- First tankōbon volume cover

恋愛代行
- Genre: Romantic comedy
- Written by: Aka Akasaka
- Illustrated by: Nishizawa 5mm
- Published by: Shueisha
- Imprint: Young Jump Comics
- Magazine: Weekly Young Jump
- Original run: April 27, 2023 – June 6, 2024
- Volumes: 4

= Renai Daikō =

Japanese manga series

 (恋愛代行, Renai Daikō) is a Japanese manga series written by Aka Akasaka and illustrated by Nishizawa 5mm. It was serialized in Shueisha's seinen manga magazine Weekly Young Jump from April 2023 to June 2024, with its chapters collected in four tankōbon volumes.

==Publication==
Written by Aka Akasaka and illustrated by Nishizawa 5mm, Renai Daikō was serialized in Shueisha's seinen manga magazine Weekly Young Jump from April 27, 2023, to June 6, 2024. The series' chapters were collected in four tankōbon volumes from November 17, 2023, to August 19, 2024.

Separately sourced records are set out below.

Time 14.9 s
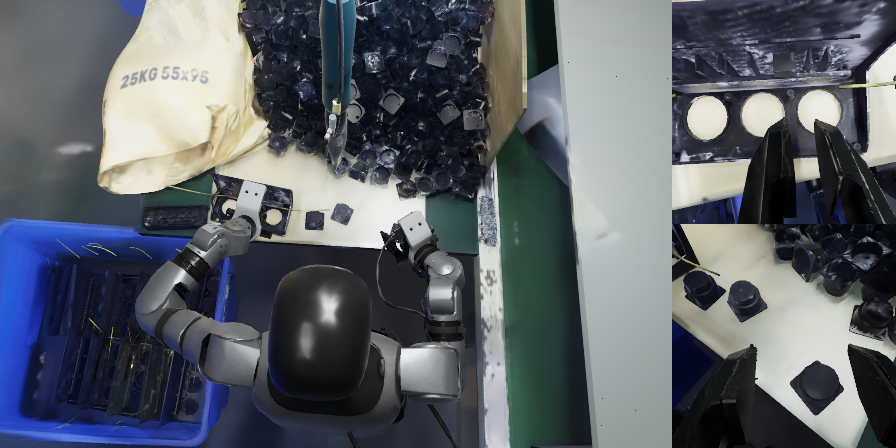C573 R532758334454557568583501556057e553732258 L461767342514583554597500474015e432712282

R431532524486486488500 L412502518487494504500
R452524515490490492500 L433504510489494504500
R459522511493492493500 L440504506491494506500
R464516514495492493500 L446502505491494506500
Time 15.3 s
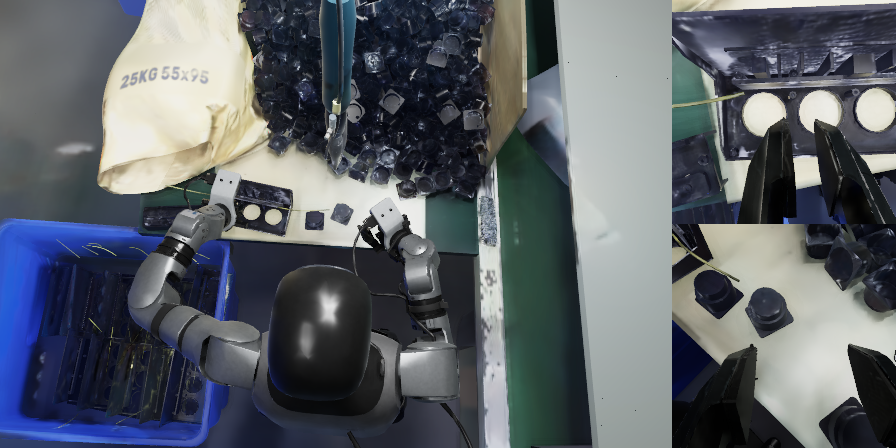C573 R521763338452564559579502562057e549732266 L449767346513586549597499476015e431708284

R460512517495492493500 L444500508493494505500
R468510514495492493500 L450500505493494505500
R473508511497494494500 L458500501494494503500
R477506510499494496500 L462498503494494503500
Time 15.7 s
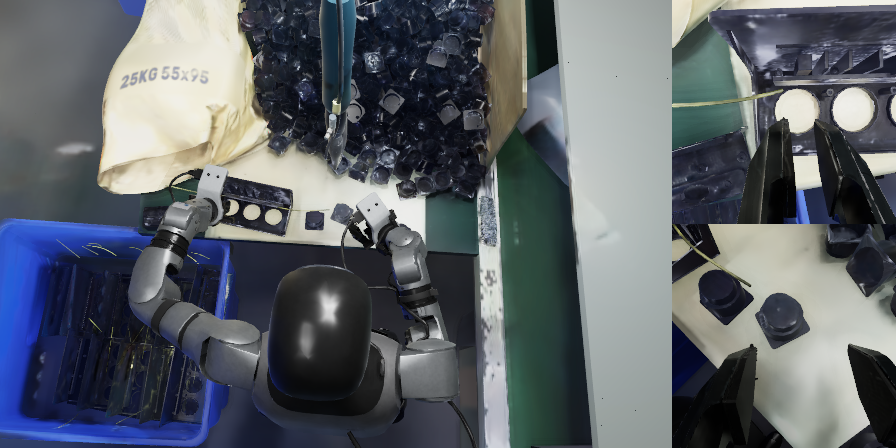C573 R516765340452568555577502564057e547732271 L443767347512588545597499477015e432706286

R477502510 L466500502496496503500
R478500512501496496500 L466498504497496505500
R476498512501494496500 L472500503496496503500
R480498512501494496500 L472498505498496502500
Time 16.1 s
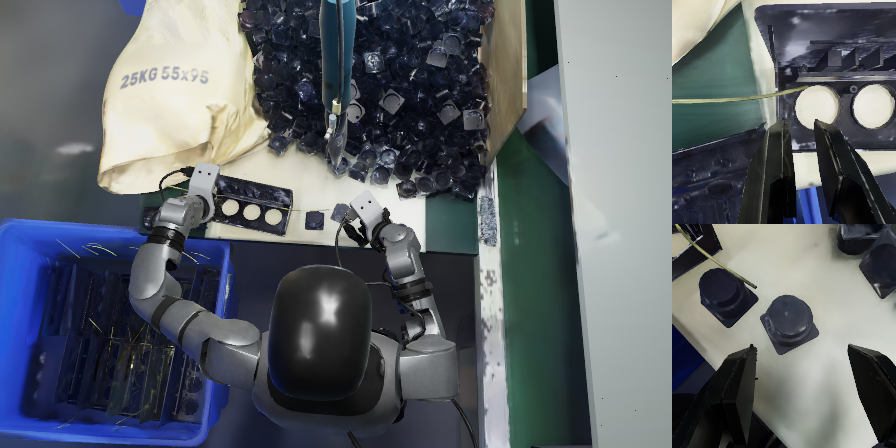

| No. | Release date | ISBN |
|---|---|---|
| 1 | November 22, 2023 | 978-4-08-893004-6 |
| 2 | February 19, 2024 | 978-4-08-893146-3 |
| 3 | May 17, 2024 | 978-4-08-893286-6 |
| 4 | August 19, 2024 | 978-4-08-893352-8 |

==Reception==
The series was nominated in the 2024 eBookJapan Manga Award.